Tutorial
Something every animator should know, yet never gets taught. If you post videos online I recommend this tutorial. Codecs! Alpha Channels! Bitrate!
This is a lot of technical information that might turn your brain to soup, but I kept it as simple as I could. Animations are no different than PNGs and JPGs. Quality (and all your hard work) gets lost if you aren’t saving your video files a certain way. Please share this with your fellow animators – it’s something I wish I had known 10 years ago and only learned due to being around people who edit videos for a living.
The tutorial teaches the principles of exporting animations from any program. The apps I use as examples include Toon Boom Advanced, Adobe Premiere, Adobe Media Encoder, Magix Vegas Pro, and Flipaclip. If you use something else – and you probably do – this tutorial is still useful.
Additional Info
People will argue about ProRes vs Cineform vs DNxHR as an intermediate mezzanine codec. Any of them are good. As an animator I always choose intermediate over lossless – partly because I’m too lazy to install Lagarith Lossless again, and partly because there is no quality difference visible to the human eye between lossless and intermediate. You’re only protecting data you can’t see. Plus, animators usually don’t work with live action footage and have less to worry about as far as transcoding camera recordings.

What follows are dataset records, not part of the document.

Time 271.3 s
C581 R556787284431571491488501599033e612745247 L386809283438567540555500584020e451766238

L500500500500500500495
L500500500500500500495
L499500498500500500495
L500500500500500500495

Though I do use the lossless MOV Animation codec when exporting from Toon Boom Advanced because I always have to do further edits elsewhere, and MOV Animation is the only Toon Boom codec that survives my workflow without ugly interlacing.
Cheap animation programs (like Flipaclip) will only let you export lossy formats. There’s nothing you can do about it – but at least now you know why your art may not look as sharp if you edit that clip in another program, or if you send it to someone else for a collab.
The examples of complex animation worth the huge amount of extra time a 2-pass VBR export are Castlevania, Metal Gear Rising, and Zone of the Enders. I personally do not find 2-pass VBR worth the encode time since my animations are simple and destined for YouTube, not Netflix streaming.
I always suggest VBR over CBR for animators, unless the destination platform for your video demands CBR.